Maior anunciante em digital do Brasil, Dafiti fala sobre estratégias para potencializar negócio

Com um claro objetivo em comum, os sócios Malte Horeyseck, Malte Huffmann, Philipp Povel e Thibaud Lecuyer criaram a Dafiti em 2011. Em um apartamento de vinte metros quadrados, começaram com a venda de calçados pela internet.

Atualizado em 18/09/2014 às 14:09, por Gabriela Ferigato.

Hoje, pouco mais de três anos depois, a empresa trabalha também com roupas, acessórios, produtos de beleza, para casa e esportes. São quase cem mil produtos derivados de mil marcas diferentes. A maior receita ainda provém da categoria que deu origem ao negócio, a de calçados – com 50% do montante.


Crédito:Divulgação Malte Huffmann é sócio e responsável pelo marketing da Dafiti

Se antigamente as palavras “compra” e “internet”, quando pronunciadas juntas, causavam certo receio entre os consumidores, hoje os números mostram uma realidade muito mais segura. Apenas no primeiro semestre de 2014, o comércio eletrônico brasileiro registrou faturamento de R$ 16 bilhões, crescimento de 26% em relação ao mesmo período do ano passado. Segundo dados da E-bit, empresa especializada no segmento, a categoria de moda e acessórios é líder nas vendas.

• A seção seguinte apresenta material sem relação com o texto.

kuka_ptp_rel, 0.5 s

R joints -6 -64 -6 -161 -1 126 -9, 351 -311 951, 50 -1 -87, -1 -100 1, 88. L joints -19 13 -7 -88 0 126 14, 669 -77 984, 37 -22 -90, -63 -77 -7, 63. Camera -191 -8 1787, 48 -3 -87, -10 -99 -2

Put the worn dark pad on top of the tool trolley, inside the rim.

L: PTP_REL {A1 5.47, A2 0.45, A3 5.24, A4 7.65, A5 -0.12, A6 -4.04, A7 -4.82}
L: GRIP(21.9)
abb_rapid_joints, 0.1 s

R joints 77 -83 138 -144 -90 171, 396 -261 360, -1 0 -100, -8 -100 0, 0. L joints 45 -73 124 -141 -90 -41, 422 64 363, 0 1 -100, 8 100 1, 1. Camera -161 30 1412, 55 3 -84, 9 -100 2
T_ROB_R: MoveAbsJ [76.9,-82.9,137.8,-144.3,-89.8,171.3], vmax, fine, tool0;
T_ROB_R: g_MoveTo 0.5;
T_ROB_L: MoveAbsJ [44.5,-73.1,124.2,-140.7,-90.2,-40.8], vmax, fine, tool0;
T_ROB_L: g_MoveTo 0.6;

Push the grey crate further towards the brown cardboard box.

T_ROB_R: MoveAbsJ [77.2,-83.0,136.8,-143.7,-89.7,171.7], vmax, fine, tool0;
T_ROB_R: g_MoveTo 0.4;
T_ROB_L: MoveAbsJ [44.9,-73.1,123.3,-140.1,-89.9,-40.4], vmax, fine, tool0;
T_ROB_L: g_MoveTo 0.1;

Pode-se afirmar que a Dafiti é parte responsável nesse processo. Atualmente, sua página recebe até cinquenta milhões de visitas por mês. “Quando abrimos a Dafiti, a categoria de moda estava na vigésima posição no e-commerce. Hoje está na primeira. Claro que isso não aconteceu somente por nossa causa, mas conciliou. O crescimento reflete a aceitação por parte do cliente em consumir pela internet”, afirma Malte Huffmann , sócio-fundador e responsável pela área de marketing.


E para se consolidar como um player de moda no mercado, a empresa não poupa investimentos em publicidade. No ano passado, a Dafiti despontou como o principal anunciante on-line no Brasil com 2,3 bilhões de impressões visualizadas, segundo dados da comScore. “Investimos 90% da nossa verba em mídias digitais. O percentual restante é dividido em televisão, rádio e impresso. Acreditamos muito nesse canal, mas sabemos que também não é fácil construir uma marca 100% no on-line”, completa.


IMPRENSA Mídia – Qual a estrutura da Dafiti no Brasil e no mundo?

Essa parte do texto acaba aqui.